In this section the approaches of mapping of relational databases to RDF are discussed (Section 5.1) as well as approaches of mapping XML to RDF (Section 5.2). However, there are also more general approaches [63,64,65,66,67,68,69].

5.1. Bringing Relational Databases into the RDF

This subsection contains an overview and comparison of the approaches for mapping from a relational database into RDF. Table 5 presents the key approaches from related work. It presents the features of the below-mentioned proposals, namely: Mapping representation (SQL, RDF, XML, etc.), schema representation (RDF, OWL [70] and F-Logic [14]) and level of automation.

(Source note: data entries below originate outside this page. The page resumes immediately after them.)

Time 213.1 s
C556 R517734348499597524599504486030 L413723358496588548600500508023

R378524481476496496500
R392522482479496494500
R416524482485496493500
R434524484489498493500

At the beginning, we focus on solutions [71,72,73] based on SQL as mapping representation. Triplify [71] is based on the mapping of HTTP requests onto database queries expressed in SQL queries, which are used to match subsets of the store contents and map them to RDFS classes and properties. It converts the resulting relations into RDF triples and subsequently publishes it in various RDF syntaxes. That proposal includes an approach for publishing update logs in RDF which contain all RDF resources in order to enable incremental crawling of data sources. An additional advantage is that it can be certainly integrated and deployed with the numerous, installed applications on the Web. The next approach is StdTrip [72], which proposes a structure-based framework using existing ontology alignment software. The approach finds ontology mappings between simple vocabulary that is generated from a database. The results of the vocabulary and ontology alignment algorithm are presented as suggestions to the user, who matches the most appropriate ontology mapping. RDOTE [73] also uses SQL for the specification of the data subset. In that proposal, the suitable SQL query is stored in a file. That approach transforms data residing in the database into a RDF graph dump using classes and properties.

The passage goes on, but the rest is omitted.